Berita Utama

Viral “Portal dan Kolam”, Warganet Usul Piara Ikan Mas di Pasar Simpong

Dukungan terhadap langkah pemerintah juga datang dari akun Iqbal Opa. Menurutnya, penataan Pasar Simpong tidak bisa hanya dibebankan kepada pemerintah, tetapi juga membutuhkan kesadaran pedagang dan masyarakat. “Butuh kerja sama semua yang terkait, utamanya dukungan masyarakat dan pedagang. Pedagang juga harus menempati tempat yang sudah disiapkan, sehingga sampah bisa terkontrol dan tidak menutupi drainase,” tulisnya.

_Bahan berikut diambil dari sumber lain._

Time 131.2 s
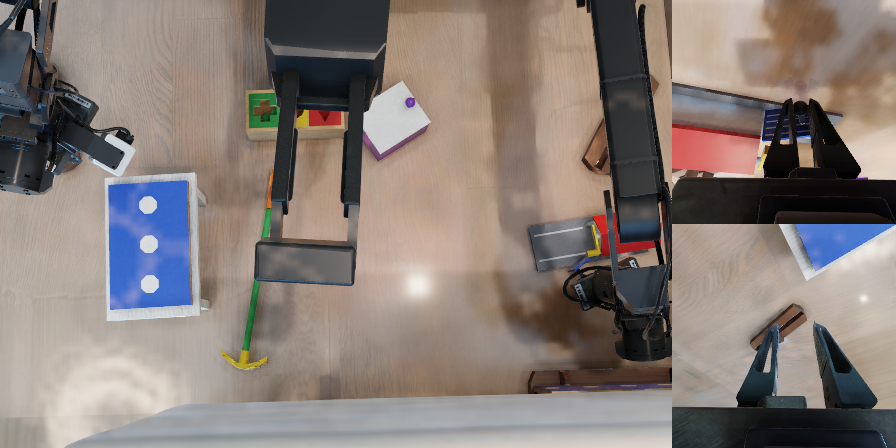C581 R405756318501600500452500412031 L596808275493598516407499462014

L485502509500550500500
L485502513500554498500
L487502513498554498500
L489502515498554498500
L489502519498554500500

Sementara akun Haryanto Haryanto menilai keberadaan portal justru merupakan bagian dari upaya modernisasi pengelolaan pasar. “Bagus itu portal. Fungsinya mengatur akses kendaraan, meningkatkan keamanan, dan membuat retribusi lebih transparan sebagai PAD. Jalan memang perlu dibenahi, tapi penataan parkir juga penting,” tulisnya.

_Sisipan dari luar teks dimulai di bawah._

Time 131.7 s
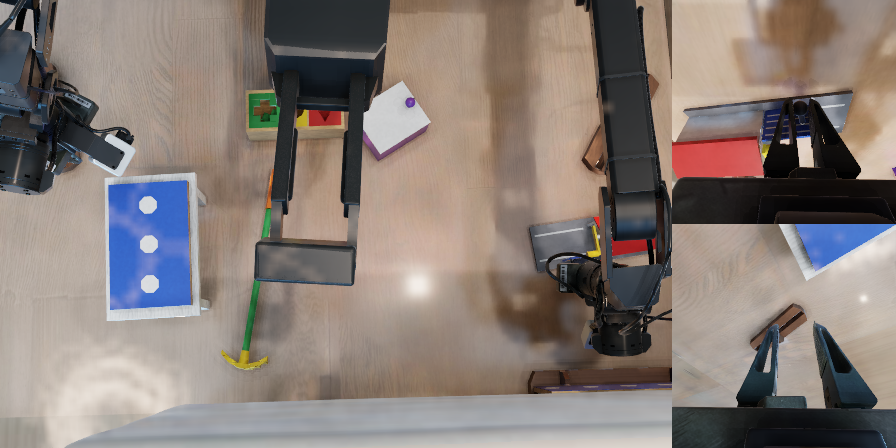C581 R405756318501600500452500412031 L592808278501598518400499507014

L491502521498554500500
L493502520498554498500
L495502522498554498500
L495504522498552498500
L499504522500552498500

Di sisi lain, sejumlah komentar tetap menekankan pentingnya pembenahan infrastruktur. Akun Aten menulis, “Pembenahan infrastruktur dulu baru portal agar tidak menuai beragam tanggapan dari masyarakat.”

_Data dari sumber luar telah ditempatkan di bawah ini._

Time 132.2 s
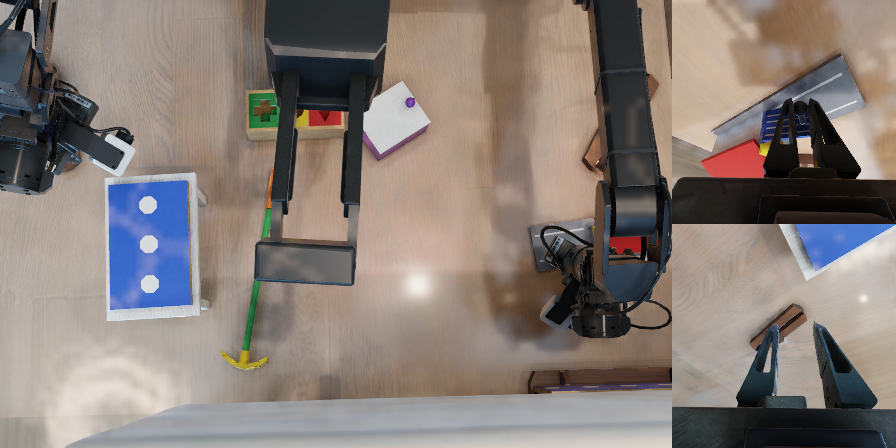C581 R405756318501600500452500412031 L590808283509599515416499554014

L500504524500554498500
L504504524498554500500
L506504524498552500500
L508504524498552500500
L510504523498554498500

Hal senada disampaikan Nonchy Madalis Noman yang berharap pemerintah memberi perhatian pada lampu penerangan, drainase, dan ruas jalan yang kerap tergenang air.

Fenomena ini menunjukkan polemik Pasar Simpong kini telah berkembang menjadi ruang diskusi publik yang lebih luas. Jika sebelumnya perdebatan berpusat pada portal parkir elektronik, kini perhatian masyarakat bergeser pada kondisi jalan, drainase, hingga kualitas infrastruktur penunjang pasar.